Scheduling for Sanity 101

Scheduling

Those of you who have been productivity practitioners for a while already know the merits of scheduling your time wisely, but it never hurts to get back to the basics, whether you’re brand new or one of the efficiency elite.

Properly scheduling your time can remind you of your commitments, increase the likelihood that you’ll deliver on those commitments, and steer your clear away from the self-loathing that follows coming up short. There’s only so much room you have in your brain, and if you’re not actively scheduling out your time and commitments, you’re likely to forget that a dinner with clients overlaps your daughter’s soccer game or that you’re out of town when your friend needs help moving.

In short, smart scheduling can keep you sane when everything is going crazy. So how do you achieve smart scheduling?

  1. Record your commitments.
  2. Keep your commitments visible.
  3. Don’t multitask commitments.

Record Your Commitments

As mentioned in the first paragraph, scheduling things solely in your mind is probably not the best idea. Mental scheduling works for a select few individuals who are either brilliant or don’t have much going on. (Since I am not brilliant, the last time I had little enough going on that mental scheduling worked for me was while I was in high school.) You have more important things to do with your brain power than try to remember dates and times. To take the heat off your brain, record your commitments.

A commitment is anything you agree to that will take time and energy on your part. You should record due dates, appointments, and events. Where you record them depends on what will work best for you. Power.ME can record deadlines for tasks and projects, but if you prefer to have those reminders elsewhere, Power.ME can also export your due dates to iCal or another electronic calendar you give it permission to access. Sometimes when you’re managing your children or individuals who don’t use electronic scheduling, you’ll need a shared hard copy calendar that’s easy to read and understand at a glance.

Keep Your Commitments Visible

When you record your commitments you need to ensure that you record them in a place where they’ll be readily visible as you go throughout your day. Writing down a meeting time on a scrap of paper does no good if you’re just going to shove it in a drawer and never look at it again.

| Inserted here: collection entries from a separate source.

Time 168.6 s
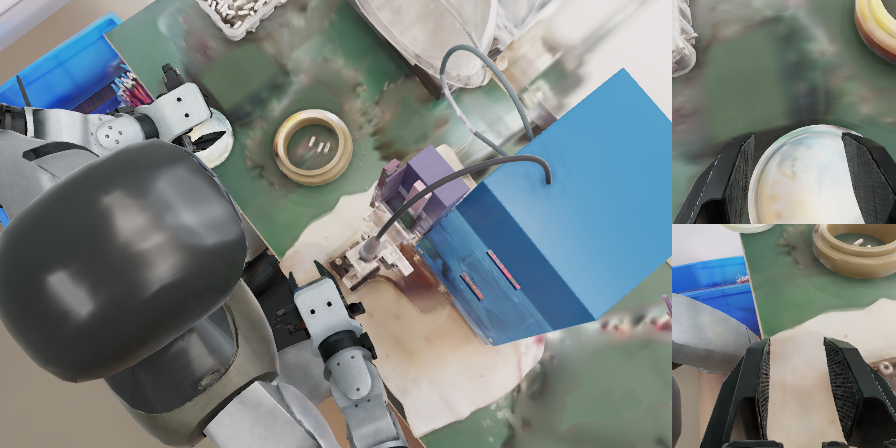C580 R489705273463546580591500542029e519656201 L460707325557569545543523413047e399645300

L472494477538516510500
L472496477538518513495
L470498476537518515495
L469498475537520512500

Keep your schedule somewhere you’ll check often. For example, if you’re always using your iPad, putting your schedule there is a safe bet. The best place for your calendar will be specific to your needs and habits, but the important idea is that you put your schedule in a place that will keep it available and easy to check.

Don’t Multitask Commitments

When you have your schedule somewhere you can easily access, there’s no reason to ever double book yourself. Don’t try to meet a deadline by doing work at a family function, for example. If you’re trying to fulfill multiple commitments at once, you’re unlikely to be fully present for either of them. In a sort of scheduling schizophrenia, you’re trying to fill two different roles at the same time. Schizophrenia is not sane, and neither is schizophrenic scheduling. If you schedule yourself in a smart way, you’ll be able to fully commit your mind and your thoughts to whatever task or event is at hand. Fully committing yourself puts you in a better position to succeed at all the worthwhile things you fill your schedule with.